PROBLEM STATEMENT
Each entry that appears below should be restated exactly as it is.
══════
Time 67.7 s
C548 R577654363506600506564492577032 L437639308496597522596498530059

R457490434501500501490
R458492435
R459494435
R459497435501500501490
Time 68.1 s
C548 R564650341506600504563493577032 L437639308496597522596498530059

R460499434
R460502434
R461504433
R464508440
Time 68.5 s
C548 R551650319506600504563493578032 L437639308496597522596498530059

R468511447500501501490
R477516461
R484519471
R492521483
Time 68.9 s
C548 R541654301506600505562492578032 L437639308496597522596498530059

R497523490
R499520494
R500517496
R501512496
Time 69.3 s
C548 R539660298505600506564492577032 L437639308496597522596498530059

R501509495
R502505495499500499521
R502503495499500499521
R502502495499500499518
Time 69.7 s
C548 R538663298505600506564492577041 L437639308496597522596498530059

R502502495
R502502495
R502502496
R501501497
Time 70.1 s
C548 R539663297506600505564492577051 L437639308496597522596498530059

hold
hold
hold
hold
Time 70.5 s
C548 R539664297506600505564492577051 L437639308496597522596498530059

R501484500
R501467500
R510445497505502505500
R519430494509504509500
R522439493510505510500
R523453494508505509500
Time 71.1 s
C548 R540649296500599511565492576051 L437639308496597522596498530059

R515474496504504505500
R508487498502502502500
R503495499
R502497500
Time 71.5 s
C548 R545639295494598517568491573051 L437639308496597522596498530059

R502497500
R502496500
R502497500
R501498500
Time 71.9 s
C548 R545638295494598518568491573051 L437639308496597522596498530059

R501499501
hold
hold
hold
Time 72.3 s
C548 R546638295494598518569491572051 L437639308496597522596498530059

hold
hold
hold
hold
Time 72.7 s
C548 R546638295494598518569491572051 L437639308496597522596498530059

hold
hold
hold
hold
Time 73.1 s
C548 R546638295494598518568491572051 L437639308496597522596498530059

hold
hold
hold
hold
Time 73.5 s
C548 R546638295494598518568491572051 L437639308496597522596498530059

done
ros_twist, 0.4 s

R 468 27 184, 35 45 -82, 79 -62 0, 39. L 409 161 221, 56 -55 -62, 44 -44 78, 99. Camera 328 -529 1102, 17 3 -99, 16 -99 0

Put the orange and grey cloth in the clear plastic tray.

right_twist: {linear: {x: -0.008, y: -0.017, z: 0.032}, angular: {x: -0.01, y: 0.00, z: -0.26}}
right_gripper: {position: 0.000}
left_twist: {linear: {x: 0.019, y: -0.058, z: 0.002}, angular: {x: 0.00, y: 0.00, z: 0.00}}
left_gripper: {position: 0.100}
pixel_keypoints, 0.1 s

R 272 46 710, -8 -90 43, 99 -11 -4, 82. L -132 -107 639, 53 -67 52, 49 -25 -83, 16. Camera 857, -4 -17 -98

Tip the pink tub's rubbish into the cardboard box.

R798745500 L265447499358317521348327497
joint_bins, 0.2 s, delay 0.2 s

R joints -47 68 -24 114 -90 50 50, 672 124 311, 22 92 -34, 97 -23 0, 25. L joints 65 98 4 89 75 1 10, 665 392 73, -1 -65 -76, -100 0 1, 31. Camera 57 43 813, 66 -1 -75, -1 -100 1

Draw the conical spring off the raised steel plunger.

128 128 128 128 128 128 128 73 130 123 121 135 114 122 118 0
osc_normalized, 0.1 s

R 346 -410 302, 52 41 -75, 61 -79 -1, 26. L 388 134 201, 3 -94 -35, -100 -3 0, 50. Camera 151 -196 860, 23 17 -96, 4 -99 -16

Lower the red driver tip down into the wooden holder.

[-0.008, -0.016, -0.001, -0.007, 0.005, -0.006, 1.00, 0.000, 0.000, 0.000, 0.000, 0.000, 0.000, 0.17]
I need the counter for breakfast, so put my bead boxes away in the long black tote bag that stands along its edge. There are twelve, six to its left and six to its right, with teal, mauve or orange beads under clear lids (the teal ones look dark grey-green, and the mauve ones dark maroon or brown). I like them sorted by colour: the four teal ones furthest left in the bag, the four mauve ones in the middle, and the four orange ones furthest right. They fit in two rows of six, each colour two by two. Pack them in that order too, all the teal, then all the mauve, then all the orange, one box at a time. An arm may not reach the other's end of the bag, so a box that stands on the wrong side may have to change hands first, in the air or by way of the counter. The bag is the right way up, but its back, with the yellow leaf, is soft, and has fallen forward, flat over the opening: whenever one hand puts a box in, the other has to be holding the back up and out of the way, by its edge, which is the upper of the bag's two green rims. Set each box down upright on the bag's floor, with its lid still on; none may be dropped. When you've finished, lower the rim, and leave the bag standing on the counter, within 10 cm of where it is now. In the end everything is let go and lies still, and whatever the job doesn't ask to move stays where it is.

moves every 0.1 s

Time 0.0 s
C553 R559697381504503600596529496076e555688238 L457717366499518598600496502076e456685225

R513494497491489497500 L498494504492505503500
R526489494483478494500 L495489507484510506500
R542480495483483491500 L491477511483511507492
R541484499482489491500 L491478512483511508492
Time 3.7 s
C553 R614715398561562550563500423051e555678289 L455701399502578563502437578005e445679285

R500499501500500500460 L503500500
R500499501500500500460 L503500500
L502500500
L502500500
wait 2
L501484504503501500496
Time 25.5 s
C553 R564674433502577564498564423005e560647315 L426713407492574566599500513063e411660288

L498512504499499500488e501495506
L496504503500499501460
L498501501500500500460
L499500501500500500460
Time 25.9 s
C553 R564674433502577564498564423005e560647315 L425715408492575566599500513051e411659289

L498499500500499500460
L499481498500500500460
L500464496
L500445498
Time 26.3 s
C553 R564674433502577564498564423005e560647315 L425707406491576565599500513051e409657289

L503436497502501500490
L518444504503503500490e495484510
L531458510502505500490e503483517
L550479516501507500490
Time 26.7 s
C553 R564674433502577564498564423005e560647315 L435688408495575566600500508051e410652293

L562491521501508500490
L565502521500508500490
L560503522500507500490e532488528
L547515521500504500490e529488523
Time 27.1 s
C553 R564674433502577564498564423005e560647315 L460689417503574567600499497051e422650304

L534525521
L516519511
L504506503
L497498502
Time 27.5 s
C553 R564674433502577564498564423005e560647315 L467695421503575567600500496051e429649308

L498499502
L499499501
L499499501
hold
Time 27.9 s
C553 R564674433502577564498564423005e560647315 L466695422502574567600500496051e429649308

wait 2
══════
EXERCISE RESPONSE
Time 67.7 s
C548 R577654363506600506564492577032 L437639308496597522596498530059

R457490434501500501490
R458492435
R459494435
R459497435501500501490
Time 68.1 s
C548 R564650341506600504563493577032 L437639308496597522596498530059

R460499434
R460502434
R461504433
R464508440
Time 68.5 s
C548 R551650319506600504563493578032 L437639308496597522596498530059

R468511447500501501490
R477516461
R484519471
R492521483
Time 68.9 s
C548 R541654301506600505562492578032 L437639308496597522596498530059

R497523490
R499520494
R500517496
R501512496
Time 69.3 s
C548 R539660298505600506564492577032 L437639308496597522596498530059

R501509495
R502505495499500499521
R502503495499500499521
R502502495499500499518
Time 69.7 s
C548 R538663298505600506564492577041 L437639308496597522596498530059

R502502495
R502502495
R502502496
R501501497
Time 70.1 s
C548 R539663297506600505564492577051 L437639308496597522596498530059

hold
hold
hold
hold
Time 70.5 s
C548 R539664297506600505564492577051 L437639308496597522596498530059

R501484500
R501467500
R510445497505502505500
R519430494509504509500
R522439493510505510500
R523453494508505509500
Time 71.1 s
C548 R540649296500599511565492576051 L437639308496597522596498530059

R515474496504504505500
R508487498502502502500
R503495499
R502497500
Time 71.5 s
C548 R545639295494598517568491573051 L437639308496597522596498530059

R502497500
R502496500
R502497500
R501498500
Time 71.9 s
C548 R545638295494598518568491573051 L437639308496597522596498530059

R501499501
hold
hold
hold
Time 72.3 s
C548 R546638295494598518569491572051 L437639308496597522596498530059

hold
hold
hold
hold
Time 72.7 s
C548 R546638295494598518569491572051 L437639308496597522596498530059

hold
hold
hold
hold
Time 73.1 s
C548 R546638295494598518568491572051 L437639308496597522596498530059

hold
hold
hold
hold
Time 73.5 s
C548 R546638295494598518568491572051 L437639308496597522596498530059

done
ros_twist, 0.4 s

R 468 27 184, 35 45 -82, 79 -62 0, 39. L 409 161 221, 56 -55 -62, 44 -44 78, 99. Camera 328 -529 1102, 17 3 -99, 16 -99 0

Put the orange and grey cloth in the clear plastic tray.

right_twist: {linear: {x: -0.008, y: -0.017, z: 0.032}, angular: {x: -0.01, y: 0.00, z: -0.26}}
right_gripper: {position: 0.000}
left_twist: {linear: {x: 0.019, y: -0.058, z: 0.002}, angular: {x: 0.00, y: 0.00, z: 0.00}}
left_gripper: {position: 0.100}
pixel_keypoints, 0.1 s

R 272 46 710, -8 -90 43, 99 -11 -4, 82. L -132 -107 639, 53 -67 52, 49 -25 -83, 16. Camera 857, -4 -17 -98

Tip the pink tub's rubbish into the cardboard box.

R798745500 L265447499358317521348327497
joint_bins, 0.2 s, delay 0.2 s

R joints -47 68 -24 114 -90 50 50, 672 124 311, 22 92 -34, 97 -23 0, 25. L joints 65 98 4 89 75 1 10, 665 392 73, -1 -65 -76, -100 0 1, 31. Camera 57 43 813, 66 -1 -75, -1 -100 1

Draw the conical spring off the raised steel plunger.

128 128 128 128 128 128 128 73 130 123 121 135 114 122 118 0
osc_normalized, 0.1 s

R 346 -410 302, 52 41 -75, 61 -79 -1, 26. L 388 134 201, 3 -94 -35, -100 -3 0, 50. Camera 151 -196 860, 23 17 -96, 4 -99 -16

Lower the red driver tip down into the wooden holder.

[-0.008, -0.016, -0.001, -0.007, 0.005, -0.006, 1.00, 0.000, 0.000, 0.000, 0.000, 0.000, 0.000, 0.17]
I need the counter for breakfast, so put my bead boxes away in the long black tote bag that stands along its edge. There are twelve, six to its left and six to its right, with teal, mauve or orange beads under clear lids (the teal ones look dark grey-green, and the mauve ones dark maroon or brown). I like them sorted by colour: the four teal ones furthest left in the bag, the four mauve ones in the middle, and the four orange ones furthest right. They fit in two rows of six, each colour two by two. Pack them in that order too, all the teal, then all the mauve, then all the orange, one box at a time. An arm may not reach the other's end of the bag, so a box that stands on the wrong side may have to change hands first, in the air or by way of the counter. The bag is the right way up, but its back, with the yellow leaf, is soft, and has fallen forward, flat over the opening: whenever one hand puts a box in, the other has to be holding the back up and out of the way, by its edge, which is the upper of the bag's two green rims. Set each box down upright on the bag's floor, with its lid still on; none may be dropped. When you've finished, lower the rim, and leave the bag standing on the counter, within 10 cm of where it is now. In the end everything is let go and lies still, and whatever the job doesn't ask to move stays where it is.

moves every 0.1 s

Time 0.0 s
C553 R559697381504503600596529496076e555688238 L457717366499518598600496502076e456685225

R513494497491489497500 L498494504492505503500
R526489494483478494500 L495489507484510506500
R542480495483483491500 L491477511483511507492
R541484499482489491500 L491478512483511508492
Time 3.7 s
C553 R614715398561562550563500423051e555678289 L455701399502578563502437578005e445679285

R500499501500500500460 L503500500
R500499501500500500460 L503500500
L502500500
L502500500
wait 2
L501484504503501500496
Time 25.5 s
C553 R564674433502577564498564423005e560647315 L426713407492574566599500513063e411660288

L498512504499499500488e501495506
L496504503500499501460
L498501501500500500460
L499500501500500500460
Time 25.9 s
C553 R564674433502577564498564423005e560647315 L425715408492575566599500513051e411659289

L498499500500499500460
L499481498500500500460
L500464496
L500445498
Time 26.3 s
C553 R564674433502577564498564423005e560647315 L425707406491576565599500513051e409657289

L503436497502501500490
L518444504503503500490e495484510
L531458510502505500490e503483517
L550479516501507500490
Time 26.7 s
C553 R564674433502577564498564423005e560647315 L435688408495575566600500508051e410652293

L562491521501508500490
L565502521500508500490
L560503522500507500490e532488528
L547515521500504500490e529488523
Time 27.1 s
C553 R564674433502577564498564423005e560647315 L460689417503574567600499497051e422650304

L534525521
L516519511
L504506503
L497498502
Time 27.5 s
C553 R564674433502577564498564423005e560647315 L467695421503575567600500496051e429649308

L498499502
L499499501
L499499501
hold
Time 27.9 s
C553 R564674433502577564498564423005e560647315 L466695422502574567600500496051e429649308

wait 2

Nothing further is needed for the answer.